I'm given this question. I'm not sure if I'm doing it right. Can any one help?

 Given the following short-run cost function: C=0.04q3 - 0.9q2 + 10q + 5
    And the constant price of the final commodity of $4 for the firm, determine: 
a. The best level of output for the firm; 
b. The level of profit the firm makes at this level of output;

My answer:

a) Best level of output would be: MR which is 4, since price is 4, perfect competition, MC is the derivative of total cost, which is 0.12q^2-0.18q+10, then equating, 4=0.12q^2-0.18q+10, so q=0.75

b) putting q=0.75 and multiplying price by quantity, level of profit would be 4*0.75

  • 2
    $\begingroup$ Verifying answers is not what we usually do here. Your post should include in detail the steps you took to arrive at your answers. $\endgroup$ Commented Dec 13, 2020 at 18:05
  • $\begingroup$ @AlecosPapadopoulos- I edited using my steps in details.
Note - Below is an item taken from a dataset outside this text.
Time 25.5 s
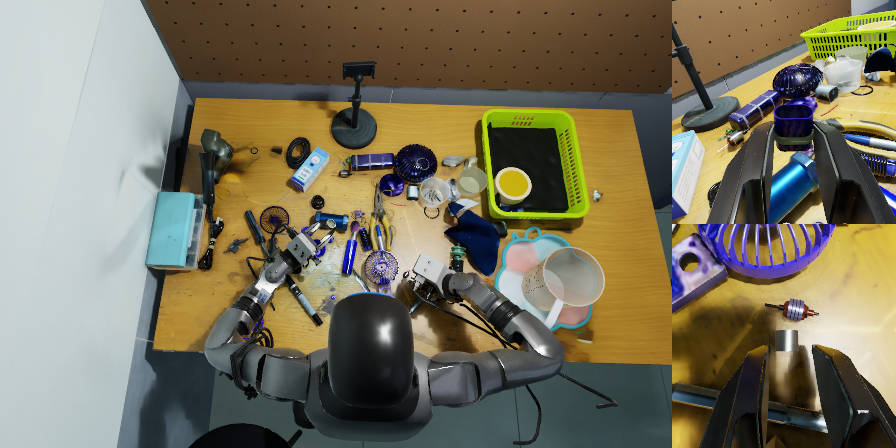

I hope its fine now. $\endgroup$
    – user31619
    Commented Dec 13, 2020 at 19:01
  • $\begingroup$ I’m voting to close this question because it is poorly formulated with no effort $\endgroup$ Commented Dec 16, 2020 at 18:41

1 Answer 1


Your first answer would be correct conceptually if this was an interior solution. (The math is incorrect because 2*0.9=1.8 and not 0.18).

However, note that the price falls below the average variable cost. So the firm is better off not producing at all both in the short and long term.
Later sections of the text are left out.